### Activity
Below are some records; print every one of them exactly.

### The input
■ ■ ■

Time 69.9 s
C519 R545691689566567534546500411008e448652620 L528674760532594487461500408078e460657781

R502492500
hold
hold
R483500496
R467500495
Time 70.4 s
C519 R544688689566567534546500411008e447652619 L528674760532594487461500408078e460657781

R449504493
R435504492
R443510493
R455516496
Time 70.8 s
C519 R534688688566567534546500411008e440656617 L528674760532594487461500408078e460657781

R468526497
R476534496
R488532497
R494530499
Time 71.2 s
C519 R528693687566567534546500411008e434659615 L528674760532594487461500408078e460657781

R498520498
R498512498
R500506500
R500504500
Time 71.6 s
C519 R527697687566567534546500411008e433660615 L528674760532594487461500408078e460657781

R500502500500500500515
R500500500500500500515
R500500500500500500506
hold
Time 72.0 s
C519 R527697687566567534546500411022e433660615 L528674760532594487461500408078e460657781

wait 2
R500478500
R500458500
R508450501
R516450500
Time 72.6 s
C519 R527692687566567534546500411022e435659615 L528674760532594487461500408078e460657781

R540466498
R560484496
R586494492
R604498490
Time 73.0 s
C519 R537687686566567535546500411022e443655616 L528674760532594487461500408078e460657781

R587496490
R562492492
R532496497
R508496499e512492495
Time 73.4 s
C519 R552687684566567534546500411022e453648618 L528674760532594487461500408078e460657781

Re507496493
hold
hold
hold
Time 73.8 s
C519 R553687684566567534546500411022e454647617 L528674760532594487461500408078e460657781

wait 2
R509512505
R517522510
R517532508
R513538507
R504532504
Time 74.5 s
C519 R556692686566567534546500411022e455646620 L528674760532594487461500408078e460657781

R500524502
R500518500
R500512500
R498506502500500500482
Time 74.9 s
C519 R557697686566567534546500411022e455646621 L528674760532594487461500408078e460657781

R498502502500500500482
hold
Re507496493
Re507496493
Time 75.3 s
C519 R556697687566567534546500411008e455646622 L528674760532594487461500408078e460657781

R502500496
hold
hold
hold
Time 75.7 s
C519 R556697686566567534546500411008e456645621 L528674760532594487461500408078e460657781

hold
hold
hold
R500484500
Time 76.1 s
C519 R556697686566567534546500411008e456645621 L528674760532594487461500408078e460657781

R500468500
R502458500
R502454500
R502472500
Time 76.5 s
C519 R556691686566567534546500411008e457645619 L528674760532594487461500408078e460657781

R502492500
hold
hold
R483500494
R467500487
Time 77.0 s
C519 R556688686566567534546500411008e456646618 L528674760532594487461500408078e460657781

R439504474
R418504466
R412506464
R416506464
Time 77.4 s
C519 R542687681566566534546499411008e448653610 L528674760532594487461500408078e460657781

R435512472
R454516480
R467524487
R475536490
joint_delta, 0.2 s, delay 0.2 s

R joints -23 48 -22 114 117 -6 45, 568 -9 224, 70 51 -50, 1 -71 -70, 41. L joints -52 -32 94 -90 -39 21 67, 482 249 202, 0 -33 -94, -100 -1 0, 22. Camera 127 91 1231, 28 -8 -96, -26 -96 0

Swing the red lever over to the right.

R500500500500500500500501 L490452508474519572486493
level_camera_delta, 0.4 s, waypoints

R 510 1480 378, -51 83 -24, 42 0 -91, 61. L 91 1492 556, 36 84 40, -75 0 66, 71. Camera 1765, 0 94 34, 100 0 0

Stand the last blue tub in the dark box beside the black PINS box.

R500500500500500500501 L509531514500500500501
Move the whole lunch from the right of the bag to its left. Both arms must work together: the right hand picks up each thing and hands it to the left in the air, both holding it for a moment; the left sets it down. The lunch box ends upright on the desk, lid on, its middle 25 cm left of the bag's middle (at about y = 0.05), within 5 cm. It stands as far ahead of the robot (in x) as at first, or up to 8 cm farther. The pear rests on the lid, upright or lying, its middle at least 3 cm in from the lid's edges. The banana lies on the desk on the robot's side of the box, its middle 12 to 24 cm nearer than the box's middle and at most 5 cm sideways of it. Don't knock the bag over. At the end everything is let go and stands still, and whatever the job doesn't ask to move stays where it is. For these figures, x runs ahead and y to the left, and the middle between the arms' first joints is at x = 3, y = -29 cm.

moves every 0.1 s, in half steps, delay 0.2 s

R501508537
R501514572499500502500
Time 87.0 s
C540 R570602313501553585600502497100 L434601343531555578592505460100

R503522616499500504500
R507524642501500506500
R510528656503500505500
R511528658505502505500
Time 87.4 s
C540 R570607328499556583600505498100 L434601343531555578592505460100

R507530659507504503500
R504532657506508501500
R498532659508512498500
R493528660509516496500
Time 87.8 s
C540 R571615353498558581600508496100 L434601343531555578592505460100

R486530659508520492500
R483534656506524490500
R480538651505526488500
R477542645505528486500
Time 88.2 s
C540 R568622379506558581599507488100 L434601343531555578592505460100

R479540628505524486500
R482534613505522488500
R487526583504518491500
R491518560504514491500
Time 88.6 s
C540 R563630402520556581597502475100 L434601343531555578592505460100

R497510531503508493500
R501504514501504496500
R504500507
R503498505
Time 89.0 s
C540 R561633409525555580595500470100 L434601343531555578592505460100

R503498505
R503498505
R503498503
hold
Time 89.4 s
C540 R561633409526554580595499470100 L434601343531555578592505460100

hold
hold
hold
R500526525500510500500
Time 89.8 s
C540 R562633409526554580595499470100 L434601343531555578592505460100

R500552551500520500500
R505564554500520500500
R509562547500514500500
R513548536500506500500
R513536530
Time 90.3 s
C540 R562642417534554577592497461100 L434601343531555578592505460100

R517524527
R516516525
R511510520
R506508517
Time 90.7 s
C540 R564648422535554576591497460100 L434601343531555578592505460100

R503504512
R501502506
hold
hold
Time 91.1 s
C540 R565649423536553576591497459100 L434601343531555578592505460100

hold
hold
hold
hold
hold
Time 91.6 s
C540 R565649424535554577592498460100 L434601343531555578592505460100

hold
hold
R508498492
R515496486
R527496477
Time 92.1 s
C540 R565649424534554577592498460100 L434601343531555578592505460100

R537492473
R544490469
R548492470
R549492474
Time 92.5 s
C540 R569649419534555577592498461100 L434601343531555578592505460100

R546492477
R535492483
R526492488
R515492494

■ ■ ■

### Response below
Time 69.9 s
C519 R545691689566567534546500411008e448652620 L528674760532594487461500408078e460657781

R502492500
hold
hold
R483500496
R467500495
Time 70.4 s
C519 R544688689566567534546500411008e447652619 L528674760532594487461500408078e460657781

R449504493
R435504492
R443510493
R455516496
Time 70.8 s
C519 R534688688566567534546500411008e440656617 L528674760532594487461500408078e460657781

R468526497
R476534496
R488532497
R494530499
Time 71.2 s
C519 R528693687566567534546500411008e434659615 L528674760532594487461500408078e460657781

R498520498
R498512498
R500506500
R500504500
Time 71.6 s
C519 R527697687566567534546500411008e433660615 L528674760532594487461500408078e460657781

R500502500500500500515
R500500500500500500515
R500500500500500500506
hold
Time 72.0 s
C519 R527697687566567534546500411022e433660615 L528674760532594487461500408078e460657781

wait 2
R500478500
R500458500
R508450501
R516450500
Time 72.6 s
C519 R527692687566567534546500411022e435659615 L528674760532594487461500408078e460657781

R540466498
R560484496
R586494492
R604498490
Time 73.0 s
C519 R537687686566567535546500411022e443655616 L528674760532594487461500408078e460657781

R587496490
R562492492
R532496497
R508496499e512492495
Time 73.4 s
C519 R552687684566567534546500411022e453648618 L528674760532594487461500408078e460657781

Re507496493
hold
hold
hold
Time 73.8 s
C519 R553687684566567534546500411022e454647617 L528674760532594487461500408078e460657781

wait 2
R509512505
R517522510
R517532508
R513538507
R504532504
Time 74.5 s
C519 R556692686566567534546500411022e455646620 L528674760532594487461500408078e460657781

R500524502
R500518500
R500512500
R498506502500500500482
Time 74.9 s
C519 R557697686566567534546500411022e455646621 L528674760532594487461500408078e460657781

R498502502500500500482
hold
Re507496493
Re507496493
Time 75.3 s
C519 R556697687566567534546500411008e455646622 L528674760532594487461500408078e460657781

R502500496
hold
hold
hold
Time 75.7 s
C519 R556697686566567534546500411008e456645621 L528674760532594487461500408078e460657781

hold
hold
hold
R500484500
Time 76.1 s
C519 R556697686566567534546500411008e456645621 L528674760532594487461500408078e460657781

R500468500
R502458500
R502454500
R502472500
Time 76.5 s
C519 R556691686566567534546500411008e457645619 L528674760532594487461500408078e460657781

R502492500
hold
hold
R483500494
R467500487
Time 77.0 s
C519 R556688686566567534546500411008e456646618 L528674760532594487461500408078e460657781

R439504474
R418504466
R412506464
R416506464
Time 77.4 s
C519 R542687681566566534546499411008e448653610 L528674760532594487461500408078e460657781

R435512472
R454516480
R467524487
R475536490
joint_delta, 0.2 s, delay 0.2 s

R joints -23 48 -22 114 117 -6 45, 568 -9 224, 70 51 -50, 1 -71 -70, 41. L joints -52 -32 94 -90 -39 21 67, 482 249 202, 0 -33 -94, -100 -1 0, 22. Camera 127 91 1231, 28 -8 -96, -26 -96 0

Swing the red lever over to the right.

R500500500500500500500501 L490452508474519572486493
level_camera_delta, 0.4 s, waypoints

R 510 1480 378, -51 83 -24, 42 0 -91, 61. L 91 1492 556, 36 84 40, -75 0 66, 71. Camera 1765, 0 94 34, 100 0 0

Stand the last blue tub in the dark box beside the black PINS box.

R500500500500500500501 L509531514500500500501
Move the whole lunch from the right of the bag to its left. Both arms must work together: the right hand picks up each thing and hands it to the left in the air, both holding it for a moment; the left sets it down. The lunch box ends upright on the desk, lid on, its middle 25 cm left of the bag's middle (at about y = 0.05), within 5 cm. It stands as far ahead of the robot (in x) as at first, or up to 8 cm farther. The pear rests on the lid, upright or lying, its middle at least 3 cm in from the lid's edges. The banana lies on the desk on the robot's side of the box, its middle 12 to 24 cm nearer than the box's middle and at most 5 cm sideways of it. Don't knock the bag over. At the end everything is let go and stands still, and whatever the job doesn't ask to move stays where it is. For these figures, x runs ahead and y to the left, and the middle between the arms' first joints is at x = 3, y = -29 cm.

moves every 0.1 s, in half steps, delay 0.2 s

R501508537
R501514572499500502500
Time 87.0 s
C540 R570602313501553585600502497100 L434601343531555578592505460100

R503522616499500504500
R507524642501500506500
R510528656503500505500
R511528658505502505500
Time 87.4 s
C540 R570607328499556583600505498100 L434601343531555578592505460100

R507530659507504503500
R504532657506508501500
R498532659508512498500
R493528660509516496500
Time 87.8 s
C540 R571615353498558581600508496100 L434601343531555578592505460100

R486530659508520492500
R483534656506524490500
R480538651505526488500
R477542645505528486500
Time 88.2 s
C540 R568622379506558581599507488100 L434601343531555578592505460100

R479540628505524486500
R482534613505522488500
R487526583504518491500
R491518560504514491500
Time 88.6 s
C540 R563630402520556581597502475100 L434601343531555578592505460100

R497510531503508493500
R501504514501504496500
R504500507
R503498505
Time 89.0 s
C540 R561633409525555580595500470100 L434601343531555578592505460100

R503498505
R503498505
R503498503
hold
Time 89.4 s
C540 R561633409526554580595499470100 L434601343531555578592505460100

hold
hold
hold
R500526525500510500500
Time 89.8 s
C540 R562633409526554580595499470100 L434601343531555578592505460100

R500552551500520500500
R505564554500520500500
R509562547500514500500
R513548536500506500500
R513536530
Time 90.3 s
C540 R562642417534554577592497461100 L434601343531555578592505460100

R517524527
R516516525
R511510520
R506508517
Time 90.7 s
C540 R564648422535554576591497460100 L434601343531555578592505460100

R503504512
R501502506
hold
hold
Time 91.1 s
C540 R565649423536553576591497459100 L434601343531555578592505460100

hold
hold
hold
hold
hold
Time 91.6 s
C540 R565649424535554577592498460100 L434601343531555578592505460100

hold
hold
R508498492
R515496486
R527496477
Time 92.1 s
C540 R565649424534554577592498460100 L434601343531555578592505460100

R537492473
R544490469
R548492470
R549492474
Time 92.5 s
C540 R569649419534555577592498461100 L434601343531555578592505460100

R546492477
R535492483
R526492488
R515492494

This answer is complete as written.